Além da esfera desportiva, os atletas podem ser enquadrados no artigo 41C do Estatuto do Torcedor (Lei 10671/03): “solicitar ou aceitar, para si ou para outrem, vantagem ou promessa de vantagem patrimonial ou não patrimonial para qualquer ato ou omissão destinado a alterar ou falsear o resultado de competição esportiva ou evento a ela associado”. Existe também a possibilidade de os envolvidos serem incluídos no artigo 41E, que fala sobre “Fraudar, por qualquer meio, ou contribuir para que se fraude, de qualquer forma, o resultado de competição esportiva”. É o que explica Fabiano Jantalia, especialista em Direito de Jogos, professor e sócio-fundador do escritório Jantalia Advogados.

“É preciso entender a dinâmica de cada um dos casos. O problema, no entanto, é que se o Ministério Público entender que há uma ligação entre todos esses agentes, entendendo que está diante de uma caso que configura a atuação de organização criminosa, existe a possibilidade de uma outra pena, de três a oito anos, além de multa, especificada na Lei 12.850 (Lei de Organizações Criminosas). Detalhe, essa pena é acumulativa com as penalidades previstas no Estatuto do Torcedor”, diz o advogado.

De acordo com Jantalia, o jogador que for procurado por um aliciador para realizar ações deliberadas dentro de campo em troca de vantagem financeira deve procurar imediatamente a assessoria jurídica do clube no qual está vinculado, especialmente de algum modo escrito (e-mails ou mensagens de texto) para deixar documentado a sua integridade.

“É importante que a gente aproveite esse episódio para os clubes criarem canais próprios de integridade e protocolos específicos para que esse tipo de situação receba o tratamento adequado.
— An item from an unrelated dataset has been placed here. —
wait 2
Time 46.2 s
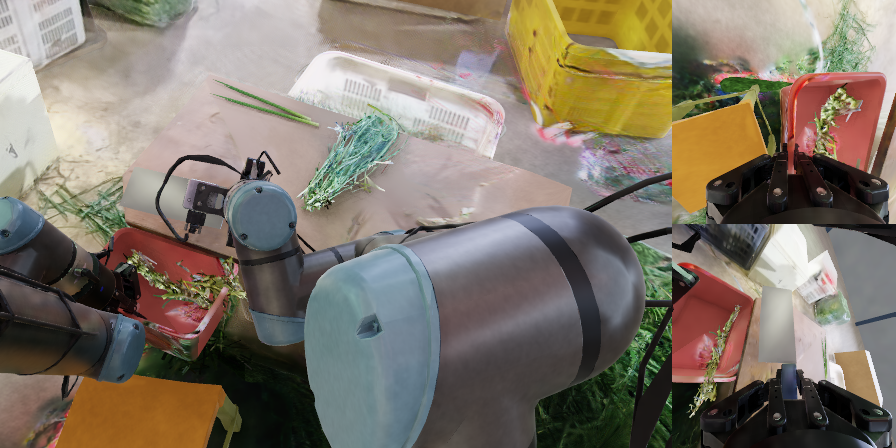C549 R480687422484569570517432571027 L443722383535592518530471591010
Mas, se o atleta tem receio de procurar o clube por desconfiar que outros jogadores estão envolvidos, ele também pode procurar um próprio advogado para comunicar ao Ministério Público o que está acontecendo”, conclui.

Por fim, Belfiore ressalta que cada caso deve ser analisado separadamente e recorda que alguns dos atletas, como o próprio Eduardo Bauermann, estão sob ameaças dos criminosos pelo não cumprimento dos acordos estabelecidos anteriormente. O advogado destaca que o jogadores, na maioria das vezes, são instrumento pra realização de um crime. Ele acredita que a regulamentação das apostas esportivas no País pode ajudar atletas na conscientização dos perigos de se envolver em esquemas criminosos, além de coibir práticas fraudulentas.
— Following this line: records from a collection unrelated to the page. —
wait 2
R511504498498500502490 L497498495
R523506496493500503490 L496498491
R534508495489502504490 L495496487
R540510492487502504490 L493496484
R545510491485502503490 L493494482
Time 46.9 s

“É importante que o atleta saiba o que fazer e a quem recorrer comunicar, seja a entidade de organização da atividade esportiva, federações, confederações, o poder público… É um processo que tem uma cadeia de comunicações para educar a o desenvolvimento dos atletas”, conclui.

Segundo o Ministério Público de Goiás, jogadores cooptados por grupos criminosos recebiam até R$ 100 mil para provocar cartões amarelos e vermelhos ou realizar outras ações dentro de campo e, assim, ajudar os apostadores. Os atletas recebiam um adiantamento e, após cumprirem o acordo, ganhavam o restante do valor prometido.

Em abril, o MP, por meio do Grupo de Atuação Especial de Combate ao Crime Organizado (Gaeco) e da Coordenadoria de Segurança Institucional e Inteligência (CSI), deflagrou a segunda fase da Operação Penalidade Máxima — a primeira etapa foi realizada em fevereiro e mirava apenas jogos da Série B. Três mandados de prisão, 16 de preventiva e 20 de busca e apreensão foram cumpridos em 16 municípios de 20 Estados brasileiros diferentes, incluindo São Paulo e Rio.